Ablations and Analysis
Ablations confirm that both dimensional granularity and instruction-aware gating are critical. Removing per-dimension supervision or gating degrades overall reward accuracy, while increasing dimension count beyond k=3 introduces noise, indicating a sparsity-optimal trade-off. Computationally, VL-MDR incurs marginal additional inference cost (0.25% parameter growth over backbone; ∼0.22 GPU-hours for full benchmark), far outperforming generative RMs in throughput.
Figure 4: Selecting three active dimensions optimally balances information retention and noise suppression.
Interpretability and Fine-Grained Judgments
Appendix analyses demonstrate strong internal consistency (64% of cases see all three dimension-wise judgments align with overall preference) and robust identification of dimension co-occurrence structures (e.g., "Location + Attribute" frequently co-occur). Ambiguity analysis further shows tie rates are highest for subjective or ill-defined axes (e.g., "Celebrity") and lowest for objective ones (e.g., "Geometry"), highlighting the model’s capability to capture both clear-cut and ambiguous evaluation subtleties.

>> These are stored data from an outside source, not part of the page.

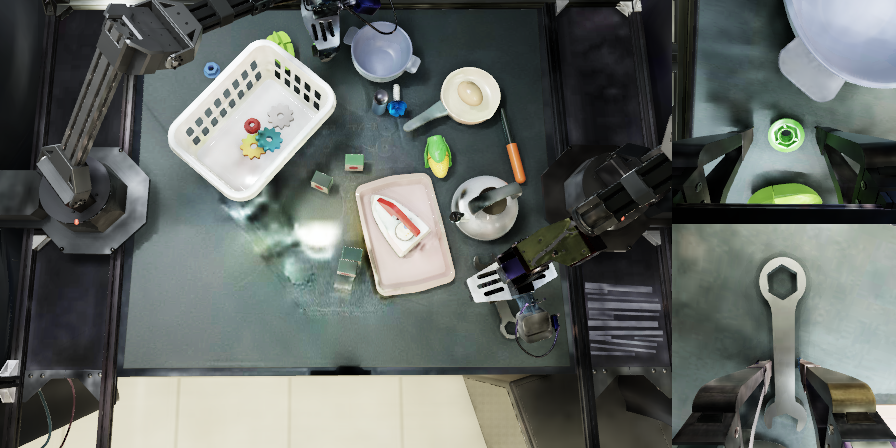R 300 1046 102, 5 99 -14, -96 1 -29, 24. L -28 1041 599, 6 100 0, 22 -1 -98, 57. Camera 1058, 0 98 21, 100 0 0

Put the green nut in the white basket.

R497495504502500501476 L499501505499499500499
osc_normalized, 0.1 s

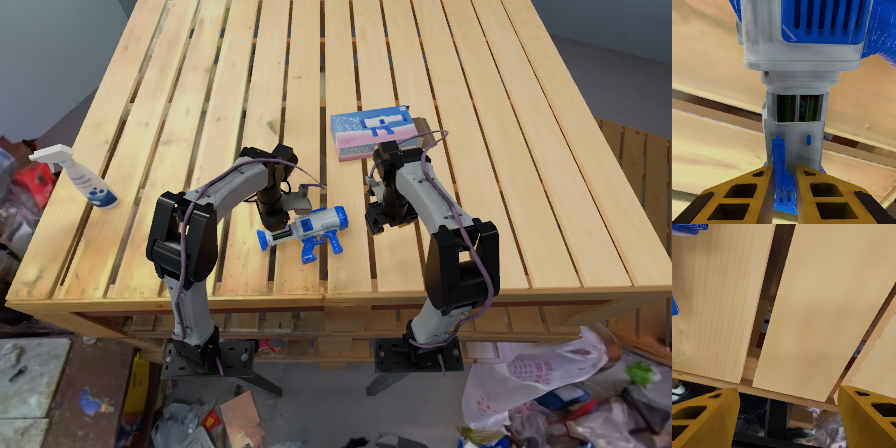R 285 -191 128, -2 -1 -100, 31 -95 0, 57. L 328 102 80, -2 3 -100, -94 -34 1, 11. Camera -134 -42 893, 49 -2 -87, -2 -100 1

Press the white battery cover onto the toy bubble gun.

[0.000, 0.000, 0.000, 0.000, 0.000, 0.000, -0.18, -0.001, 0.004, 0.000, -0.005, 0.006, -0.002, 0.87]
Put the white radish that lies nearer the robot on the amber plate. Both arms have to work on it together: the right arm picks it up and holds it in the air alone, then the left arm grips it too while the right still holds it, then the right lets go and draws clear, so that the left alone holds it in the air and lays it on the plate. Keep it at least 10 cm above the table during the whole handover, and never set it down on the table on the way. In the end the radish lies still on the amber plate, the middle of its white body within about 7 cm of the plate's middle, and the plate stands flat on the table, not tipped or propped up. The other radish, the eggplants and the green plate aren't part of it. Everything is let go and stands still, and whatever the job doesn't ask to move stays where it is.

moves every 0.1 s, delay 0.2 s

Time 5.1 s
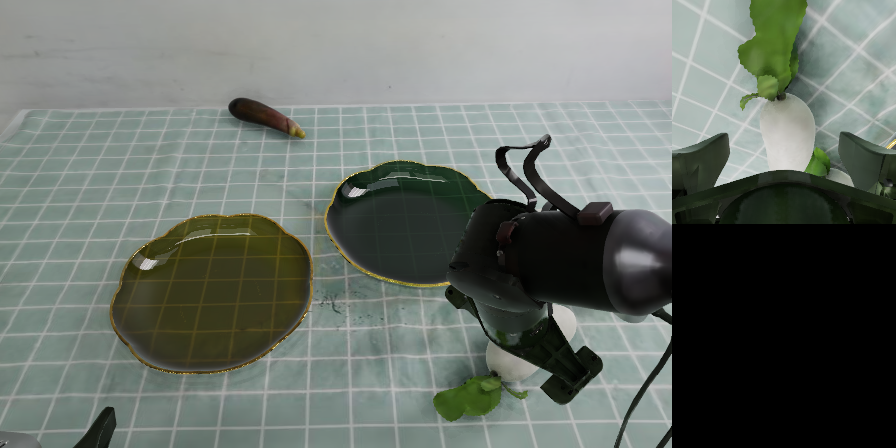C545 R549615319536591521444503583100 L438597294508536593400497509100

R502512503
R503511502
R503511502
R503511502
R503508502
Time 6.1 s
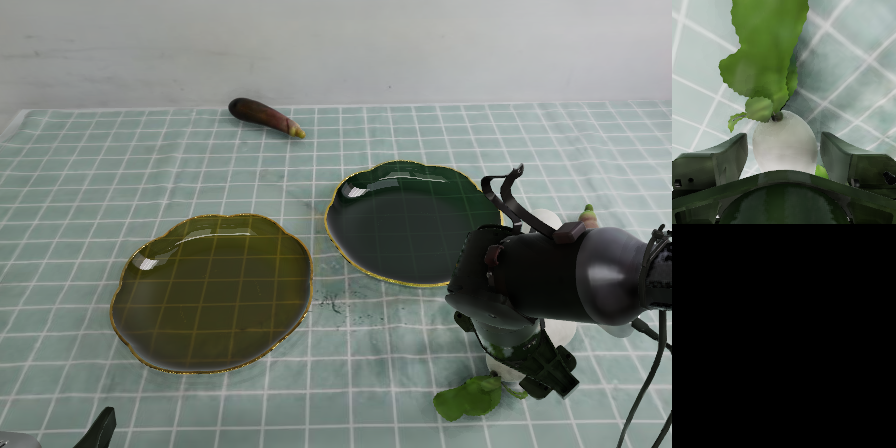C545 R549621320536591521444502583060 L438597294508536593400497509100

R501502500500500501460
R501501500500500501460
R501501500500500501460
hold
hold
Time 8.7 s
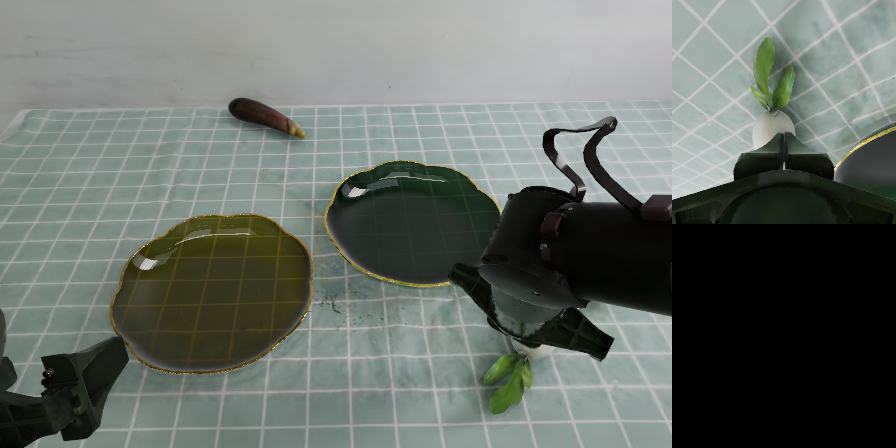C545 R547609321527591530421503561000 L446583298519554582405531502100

Figure 5: High internal consistency between dimension-specific and overall judgment signals.
Figure 6: Most frequent dimension co-occurrence pairs, reflecting naturally coupled vision-language tasks.
Figure 7: Judgment tie rates, proxying dimension difficulty and subjectivity.

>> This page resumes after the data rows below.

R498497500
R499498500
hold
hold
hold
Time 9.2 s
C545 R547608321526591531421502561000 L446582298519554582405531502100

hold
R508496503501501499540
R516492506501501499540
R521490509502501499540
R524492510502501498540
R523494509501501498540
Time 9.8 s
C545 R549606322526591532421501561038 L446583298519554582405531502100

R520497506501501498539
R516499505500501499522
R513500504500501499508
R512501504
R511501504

Downstream Utility: Reward-Conditioned Alignment
VL-MDR’s reward signals provide higher-fidelity supervision for preference-model-based alignment methods. Using DPO to fine-tune LLaVA-OneVision-7B on VL-MDR-generated pairs yields the strongest or comparable results to all leading baselines on image understanding and hallucination mitigation tasks. This supports the claim that dimensionally-structured RMs capture error modes missed by scalar counterparts and provide a scalable enhancement for LVLM alignment pipelines.

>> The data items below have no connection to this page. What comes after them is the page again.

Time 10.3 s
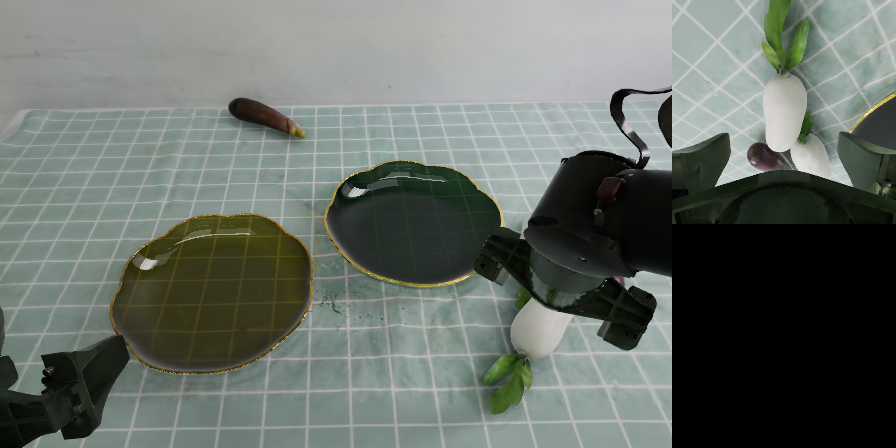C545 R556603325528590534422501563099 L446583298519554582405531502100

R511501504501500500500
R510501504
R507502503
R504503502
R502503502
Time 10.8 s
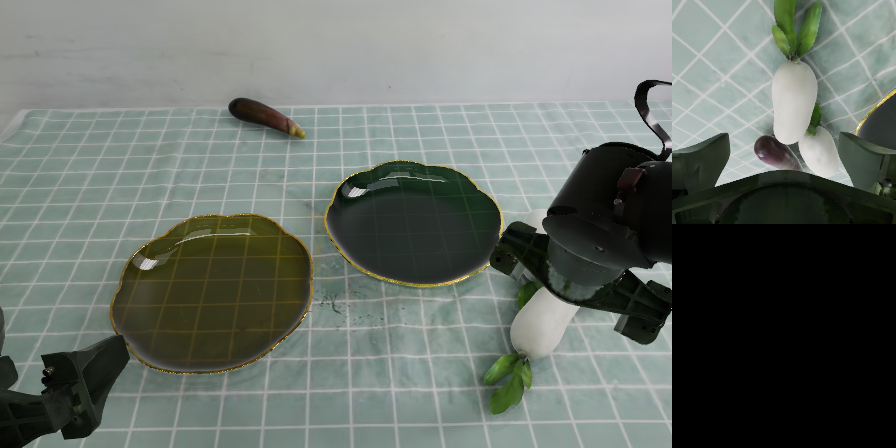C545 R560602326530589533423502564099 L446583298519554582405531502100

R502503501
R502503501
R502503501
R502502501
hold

Theoretical and Practical Implications
VL-MDR establishes that interpretable yet efficient reward modeling is achievable via dynamic, context-dependent dimension selection rather than fixed or holistic scalar approaches. The method provides explicit rationales for responses, supports targeted debugging and iterative improvement of VLMs, and enables principled isolation of specific failure modes (e.g., visual hallucination vs. reasoning errors).
The fine-grained dimensional dataset and training paradigm also suggest a unified architecture for multi-task VLM evaluation, easily extensible to new modalities, and more robust to distribution shift due to its explicit handling of task granularity.
Conclusion
This work advances vision-language reward modeling by introducing a dynamic, interpretable, and efficient framework that synergizes the clarity of generative evaluation with the tractability of discriminative scoring. VL-MDR demonstrates strong accuracy, interpretability, and utility for preference-based alignment. Its multi-dimensional supervision protocol provides a template for future VLM development, supporting both practical reliability improvements and detailed theoretical analysis of model failures. Extensions into non-image modalities, more granular taxonomies, and adversarial robustness are natural next steps.